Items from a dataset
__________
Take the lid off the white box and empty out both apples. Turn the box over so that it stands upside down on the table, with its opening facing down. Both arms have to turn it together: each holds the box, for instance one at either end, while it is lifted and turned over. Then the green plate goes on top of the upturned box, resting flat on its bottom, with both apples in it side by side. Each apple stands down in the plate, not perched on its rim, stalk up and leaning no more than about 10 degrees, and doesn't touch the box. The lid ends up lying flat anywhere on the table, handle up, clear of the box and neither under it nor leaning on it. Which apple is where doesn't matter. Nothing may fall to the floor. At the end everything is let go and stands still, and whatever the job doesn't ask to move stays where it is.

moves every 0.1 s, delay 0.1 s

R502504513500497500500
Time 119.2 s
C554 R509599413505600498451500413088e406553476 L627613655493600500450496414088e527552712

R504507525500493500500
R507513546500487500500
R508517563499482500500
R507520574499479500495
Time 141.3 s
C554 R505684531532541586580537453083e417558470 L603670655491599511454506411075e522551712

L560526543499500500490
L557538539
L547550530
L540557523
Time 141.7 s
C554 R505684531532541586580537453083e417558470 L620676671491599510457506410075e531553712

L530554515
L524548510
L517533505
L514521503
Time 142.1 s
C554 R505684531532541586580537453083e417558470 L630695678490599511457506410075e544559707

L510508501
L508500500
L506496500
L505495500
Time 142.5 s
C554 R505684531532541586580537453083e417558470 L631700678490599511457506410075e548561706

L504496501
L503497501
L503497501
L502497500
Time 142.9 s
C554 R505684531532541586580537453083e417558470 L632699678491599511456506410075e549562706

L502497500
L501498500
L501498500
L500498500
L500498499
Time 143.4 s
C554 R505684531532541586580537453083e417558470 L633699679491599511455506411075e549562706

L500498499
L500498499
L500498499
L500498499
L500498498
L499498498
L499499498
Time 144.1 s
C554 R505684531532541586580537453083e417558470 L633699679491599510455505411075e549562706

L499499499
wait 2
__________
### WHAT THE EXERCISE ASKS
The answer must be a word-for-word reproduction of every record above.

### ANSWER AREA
Take the lid off the white box and empty out both apples. Turn the box over so that it stands upside down on the table, with its opening facing down. Both arms have to turn it together: each holds the box, for instance one at either end, while it is lifted and turned over. Then the green plate goes on top of the upturned box, resting flat on its bottom, with both apples in it side by side. Each apple stands down in the plate, not perched on its rim, stalk up and leaning no more than about 10 degrees, and doesn't touch the box. The lid ends up lying flat anywhere on the table, handle up, clear of the box and neither under it nor leaning on it. Which apple is where doesn't matter. Nothing may fall to the floor. At the end everything is let go and stands still, and whatever the job doesn't ask to move stays where it is.

moves every 0.1 s, delay 0.1 s

R502504513500497500500
Time 119.2 s
C554 R509599413505600498451500413088e406553476 L627613655493600500450496414088e527552712

R504507525500493500500
R507513546500487500500
R508517563499482500500
R507520574499479500495
Time 141.3 s
C554 R505684531532541586580537453083e417558470 L603670655491599511454506411075e522551712

L560526543499500500490
L557538539
L547550530
L540557523
Time 141.7 s
C554 R505684531532541586580537453083e417558470 L620676671491599510457506410075e531553712

L530554515
L524548510
L517533505
L514521503
Time 142.1 s
C554 R505684531532541586580537453083e417558470 L630695678490599511457506410075e544559707

L510508501
L508500500
L506496500
L505495500
Time 142.5 s
C554 R505684531532541586580537453083e417558470 L631700678490599511457506410075e548561706

L504496501
L503497501
L503497501
L502497500
Time 142.9 s
C554 R505684531532541586580537453083e417558470 L632699678491599511456506410075e549562706

L502497500
L501498500
L501498500
L500498500
L500498499
Time 143.4 s
C554 R505684531532541586580537453083e417558470 L633699679491599511455506411075e549562706

L500498499
L500498499
L500498499
L500498499
L500498498
L499498498
L499499498
Time 144.1 s
C554 R505684531532541586580537453083e417558470 L633699679491599510455505411075e549562706

L499499499
wait 2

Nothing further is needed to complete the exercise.